During the six months ended June 30, 2015, the Company had a net loss and therefore the diluted earnings per share calculation for that period excludes the anti-dilutive effect of 479,975 shares of restricted stock and 107,286 stock options. In addition, the diluted earnings per share calculation for the six months ended June 30, 2015 excludes (i) the dilutive effect of 756,376 incremental shares of restricted stock that did not meet its market-based vesting criteria as of June 30, 2015 and (ii) the anti-dilutive effect of 287,382 common shares for stock options that were out-of-the-money.
As discussed in the Long-Term Debt footnote, the Company has Convertible Senior Notes whereby it has the option to settle the conversion of such notes with cash, shares of common stock or any combination thereof. The Company’s intent is to settle the principal amount of the Convertible Senior Notes in cash upon conversion. As a result, only the amount by which the conversion value exceeds the aggregate principal amount of the notes (the “conversion spread”) is considered in the diluted earnings per share computation under the treasury stock method.
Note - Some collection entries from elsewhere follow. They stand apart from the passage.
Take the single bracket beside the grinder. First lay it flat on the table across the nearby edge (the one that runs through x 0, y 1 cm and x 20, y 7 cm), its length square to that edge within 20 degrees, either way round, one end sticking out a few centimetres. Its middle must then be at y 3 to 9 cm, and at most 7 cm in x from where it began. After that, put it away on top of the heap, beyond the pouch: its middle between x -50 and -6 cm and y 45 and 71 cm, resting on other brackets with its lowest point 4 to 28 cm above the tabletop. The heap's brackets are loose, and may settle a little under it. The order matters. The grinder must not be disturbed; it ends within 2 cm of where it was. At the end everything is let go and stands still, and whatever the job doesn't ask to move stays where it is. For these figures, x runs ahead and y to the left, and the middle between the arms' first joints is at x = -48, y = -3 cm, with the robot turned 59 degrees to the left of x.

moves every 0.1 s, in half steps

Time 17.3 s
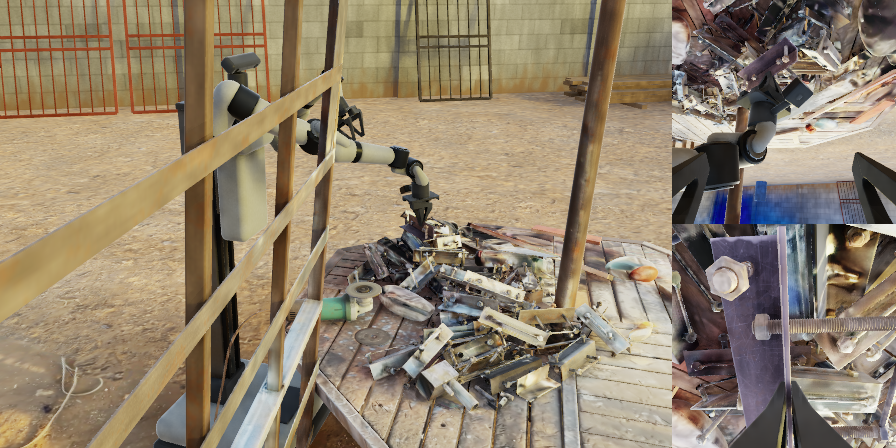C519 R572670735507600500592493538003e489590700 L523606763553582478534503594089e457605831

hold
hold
As of June 30, 2015, the conversion value did not exceed the principal amount of the notes, and accordingly, there was no impact to diluted earnings per share for that period.
12. COMMITMENTS AND CONTINGENCIES
Delivery Commitments—In the second quarter of 2015, the Company entered into a physical delivery contract requiring the Company to deliver fixed volumes of crude oil from its Sanish field in Mountrail County, North Dakota. Under the terms of the contract, the Company is committed to deliver 5.5 MMBbl of crude oil per year for a term of seven years beginning when the related pipeline is placed in service, which is expected to occur in the second half of 2016. If the Company fails to deliver the committed volumes, it will be required to pay a deficiency payment of $7.00 per undelivered Bbl (or up to $38 million per year), subject to upward adjustment, over the duration of the contract. However, the Company expects to fully deliver the contracted volumes and therefore avoid any payments for deficiencies.
20
Drilling Rig Contracts—As of June 30, 2015, the Company had 11 drilling rigs under long-term contract, all of which were operating in the Rocky Mountains region. As of June 30, 2015, the Company’s minimum future payments under these contracts totaled $52 million for the remainder of 2015, $91 million in 2016 and $33 million in 2017. Subsequent to June 30, 2015, the Company provided notice to its counterparties to three of these long-term drilling contracts of the Company’s intent to early terminate such contracts on or around September 1, 2015. The Company expects to incur early termination penalties totaling approximately $26 million, which would be in lieu of paying the remaining drilling commitments under these contracts of $27 million. Of the remaining eight long-term contracts, two expire in 2016 and six in 2017. As of June 30, 2015, early termination of the remaining eight contracts would require termination penalties of $123 million, which would be in lieu of paying the remaining drilling commitments under these contracts.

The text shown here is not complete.